A 60 bps jump in the second quarter GDP (gross domestic numbers) to 6.3 percent from 5.7 percent in the preceding quarter has revived hopes of an economic recovery. The Q2 numbers snapped a five-month decline trend in growth numbers primarily aided by a pick -up in manufacturing sector and certain services.
Union finance minister Arun Jaitley called a presser to announce that the Q2 numbers indicated economy is past the impact caused by demonetisation and GST (goods and services tax) and economic growth will only improve from this quarter onwards. Is it really the end of the economic decline cycle? Are there strong reasons to celebrate the 60bps jump in growth in the second quarter?
Let’s find out.
First of all, there is no marked improvement in the growth trend to begin the celebrations, but only signs of marginal recovery from a prolonged declining trend. If one looks at year-on-year growth numbers, the GDP in the second quarter has fallen from 7.5 percent to 6.3 percent. That’s a fall of 120 bps. Before reveling on the 60 bps improvement quarter on-quarter, one should take note of this.
What aided growth?
The answer is, primarily, mining and the manufacturing segments. Growth in the manufacturing sector improved to 7 percent from 1.2 percent in the preceding quarter but, even here, on a year-on-year basis, it has slipped from 7.7 percent. Mining registered a substantial growth to 5.5 percent from negative 0.7 percent in Q1 and negative 1.3 percent in the year-ago period.
Similarly, electricity grew by 7.6 percent as against 7 percent in preceding quarter and 5.1 percent in the year-ago quarter. Trade, hotels, transport and construction too aided, with the segment growing 9.9 percent compared with 7.7 percent in the year-ago period.
But, what does the uptick in the GDP numbers does not tell us?
Looking a little closer, one can see that agriculture growth has fallen to 1.7 percent in the second quarter from 2.3 percent in the first quarter and 4.1 percent in the year-ago quarter. This is a major worry. The gross fixed capital formation (GFCF), has risen to 4.7 percent during the quarter compared with 1.6 percent in the preceding three months. But, that is on a low base of 3 percent in the year-ago quarter. Hence this is largely a statistical jump. If one looks at GFCF at constant prices as a percentage of GDP, the picture turns clearer. Here, the figure has fallen from 29.4 percent in second quarter last year to 28.9 percent in second quarter this year and compared with 29.8 percent in the preceding quarter. In current prices, it has fallen from 27.1 percent to 26.4 percent. What does it mean? Investment scenario still looks bleak. There is no money on the table from private investors yet.

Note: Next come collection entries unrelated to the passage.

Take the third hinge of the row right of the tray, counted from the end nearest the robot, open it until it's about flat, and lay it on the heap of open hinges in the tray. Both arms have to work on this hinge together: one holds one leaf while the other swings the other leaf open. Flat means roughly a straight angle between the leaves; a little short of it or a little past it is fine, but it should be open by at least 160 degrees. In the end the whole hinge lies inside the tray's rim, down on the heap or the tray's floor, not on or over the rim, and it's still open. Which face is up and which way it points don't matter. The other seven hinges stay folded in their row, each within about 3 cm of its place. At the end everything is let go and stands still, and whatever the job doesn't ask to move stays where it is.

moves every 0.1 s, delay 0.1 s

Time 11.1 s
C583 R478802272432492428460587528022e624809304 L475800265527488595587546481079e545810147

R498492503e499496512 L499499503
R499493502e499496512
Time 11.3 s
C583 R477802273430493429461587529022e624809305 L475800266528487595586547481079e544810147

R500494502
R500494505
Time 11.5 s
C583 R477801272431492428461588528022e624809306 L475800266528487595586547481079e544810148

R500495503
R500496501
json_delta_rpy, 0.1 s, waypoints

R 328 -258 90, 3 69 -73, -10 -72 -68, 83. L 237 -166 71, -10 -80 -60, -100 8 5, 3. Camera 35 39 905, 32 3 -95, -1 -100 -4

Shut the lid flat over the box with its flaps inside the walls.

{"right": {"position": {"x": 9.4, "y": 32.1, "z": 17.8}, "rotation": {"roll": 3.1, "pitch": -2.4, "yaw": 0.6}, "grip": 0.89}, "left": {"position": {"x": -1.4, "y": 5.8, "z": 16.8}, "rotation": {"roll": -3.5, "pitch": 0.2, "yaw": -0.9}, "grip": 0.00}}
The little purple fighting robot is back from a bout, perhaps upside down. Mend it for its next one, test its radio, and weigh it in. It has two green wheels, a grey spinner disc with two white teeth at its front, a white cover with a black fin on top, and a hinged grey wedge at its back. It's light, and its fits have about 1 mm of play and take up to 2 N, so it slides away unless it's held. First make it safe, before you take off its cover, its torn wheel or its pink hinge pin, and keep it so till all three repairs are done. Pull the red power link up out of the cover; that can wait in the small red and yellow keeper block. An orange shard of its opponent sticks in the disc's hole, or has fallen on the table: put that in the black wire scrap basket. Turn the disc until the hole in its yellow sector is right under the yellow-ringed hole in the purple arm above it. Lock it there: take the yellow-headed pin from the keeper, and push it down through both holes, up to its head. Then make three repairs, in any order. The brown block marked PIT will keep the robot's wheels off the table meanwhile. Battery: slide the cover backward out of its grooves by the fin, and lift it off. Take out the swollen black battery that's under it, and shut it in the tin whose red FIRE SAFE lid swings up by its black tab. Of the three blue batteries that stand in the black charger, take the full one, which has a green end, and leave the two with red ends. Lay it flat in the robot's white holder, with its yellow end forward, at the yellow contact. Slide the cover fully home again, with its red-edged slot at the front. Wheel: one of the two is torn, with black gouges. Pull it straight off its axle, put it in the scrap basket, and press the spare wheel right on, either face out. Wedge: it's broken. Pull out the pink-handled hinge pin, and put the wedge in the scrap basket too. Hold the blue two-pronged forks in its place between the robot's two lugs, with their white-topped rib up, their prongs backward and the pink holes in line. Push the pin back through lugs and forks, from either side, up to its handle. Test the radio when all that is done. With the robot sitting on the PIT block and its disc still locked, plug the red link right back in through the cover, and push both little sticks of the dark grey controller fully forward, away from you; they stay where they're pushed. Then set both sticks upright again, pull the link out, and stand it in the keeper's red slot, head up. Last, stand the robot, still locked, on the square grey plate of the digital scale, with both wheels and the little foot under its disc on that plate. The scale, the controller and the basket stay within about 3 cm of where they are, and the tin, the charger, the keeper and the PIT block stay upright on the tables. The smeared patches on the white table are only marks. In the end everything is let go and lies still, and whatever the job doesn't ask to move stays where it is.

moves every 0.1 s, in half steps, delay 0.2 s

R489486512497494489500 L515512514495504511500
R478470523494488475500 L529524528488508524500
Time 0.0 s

So far, what has been largely holding the growth is consumption, both from the government and private sector. But, even that has not taken firm hold yet. Growth in government consumption expenditure has fallen from 17.2 percent in the first quarter to 4.1 percent in the second quarter and compared with 16.5 percent in the first quarter last year. Part of this is on account of the payment of the pay commission arrears last year. But, even then the decline is notable. Going ahead, the government is in a tight spot as it cannot cross the red line to safeguard the fiscal roadmap. Growth in private consumption fell to 6.5 percent from 6.7 percent in the first quarter and 7.9 percent in same period last year. Having investments dried up, consumption was the only major driver for growth, which too has failed to impress in this quarter.

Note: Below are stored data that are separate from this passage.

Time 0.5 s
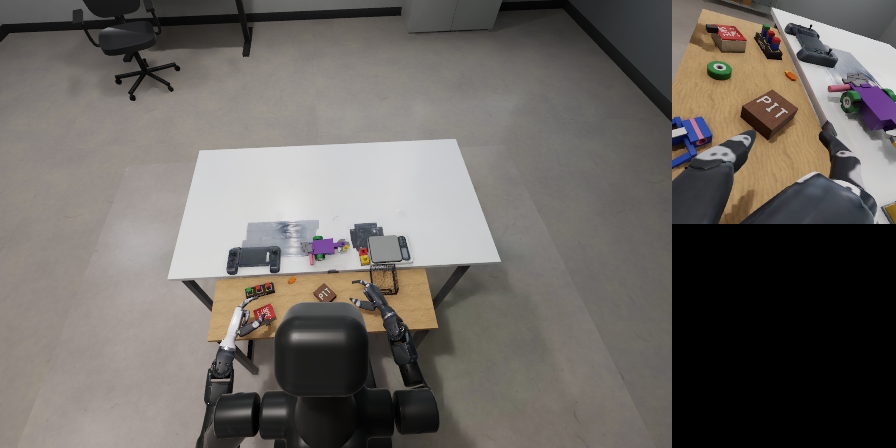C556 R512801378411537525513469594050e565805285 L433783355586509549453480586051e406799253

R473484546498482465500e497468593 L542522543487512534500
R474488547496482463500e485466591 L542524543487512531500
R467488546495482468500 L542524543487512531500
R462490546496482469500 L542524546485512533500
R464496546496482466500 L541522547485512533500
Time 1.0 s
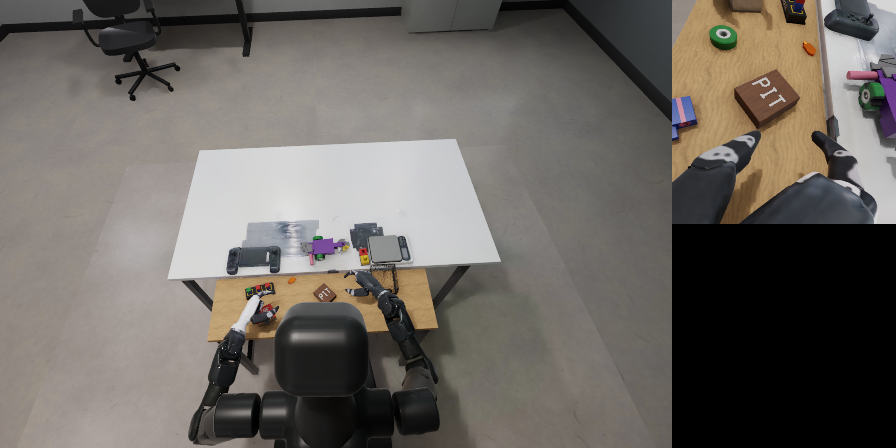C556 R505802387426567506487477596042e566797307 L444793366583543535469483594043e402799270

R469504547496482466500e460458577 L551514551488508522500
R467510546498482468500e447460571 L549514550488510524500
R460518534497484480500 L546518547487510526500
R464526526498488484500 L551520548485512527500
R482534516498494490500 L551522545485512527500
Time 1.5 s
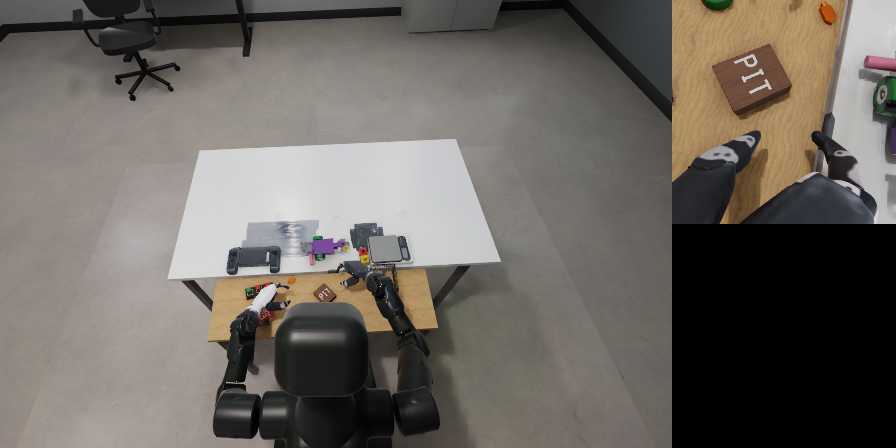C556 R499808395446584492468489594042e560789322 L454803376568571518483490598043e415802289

The other major indicator one should not miss is construction, where the growth has declined to 2.6 percent in the second quarter from 4.3 percent in the year-ago quarter, albeit a minor pick up compared with the preceding quarter. This is the sector which provides a large number of jobs and the growth trend is indicative of what is happening on the ground. The government should take note.
With job creation remaining a pain area, investments not picking up and consumption taking a hit, there is no reason for one to celebrate the 60 bps jump in the second quarter GDP numbers. The better approach is to wait for the numbers in the coming quarters to understand whether the slowdown phase is over or not. It’s too early for celebrations.